ResNets are transformed into Lux from Metalhead using the resnet function. transform is yielding a Chain with two Chains in it, each containing a number of layers. We can also see this if we use Lux.setup on the model.

using Metalhead
using Lux
using Random

model = transform(ResNet(18).layers);
ps, st = Lux.setup(Random.default_rng(), model);
@show keys(ps)
> keys(ps) = (:layer_1, :layer_2)

There is the option to pass pretrained = true to the resnet function. However, the pretrained parameters loaded by _initialize_model are a "flattened" named tuple of 14 layers.

using Boltz

_, ps_prime, st_prime = resnet(:resnet18; pretrained = true);
@show keys(ps_prime)
> keys(ps_prime) = (:layer_1, :layer_2, :layer_3, :layer_4, :layer_5, :layer_6, :layer_7, :layer_8, :layer_9, :layer_10, :layer_11, :layer_12, :layer_13, :layer_14)

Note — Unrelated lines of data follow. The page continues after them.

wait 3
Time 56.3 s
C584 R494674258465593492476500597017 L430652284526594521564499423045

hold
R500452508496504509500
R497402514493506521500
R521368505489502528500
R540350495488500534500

Therefore, the model architecture and the pretrained parameters are not compatible.

x = randn(Float32, 224, 224, 3, 1);
model(x, ps, st)  # this works
model(x, ps_prime, st_prime)  # but this doesn't

andreuvall commented 1 year ago

This other approach with preserve_ps_st = true seems to work. Assuming the code above has been executed already:

model_pp = transform(
    ResNet(18; pretrain = true).layers; 
    preserve_ps_st = true
);
> ┌ Warning: Preserving the state of `Flux.BatchNorm` is currently not supported. Ignoring the state.
> └ @ LuxFluxTransformExt ~/.julia/packages/Lux/1Iulg/ext/LuxFluxTransformExt.jl:269

ps_pp, st_pp = Lux.setup(Random.default_rng(), model_pp);
@show keys(ps_pp)
> keys(ps_pp) = (:layer_1, :layer_2)

@assert ps_pp.layer_1.layer_1.layer_1.weight == ps_prime.layer_1.weight
@assert ps_pp.layer_1.layer_1.layer_2.scale == ps_prime.layer_2.scale
model(x, ps_pp, st_pp)  # this works

Here I only checked that two of the pretrained parameter arrays are equal. I am also unsure of the effects of the state being ignored when loading the model and the pretrained parameters.

avik-pal commented 1 year ago

I see that is the problem. The initial weights were imported in Lux 0.4, and since some defaults changed it led to this breakage.

Here I only checked that two of the pretrained parameter arrays are equal. I am also unsure of the effects of the state being ignored when loading the model and the pretrained parameters.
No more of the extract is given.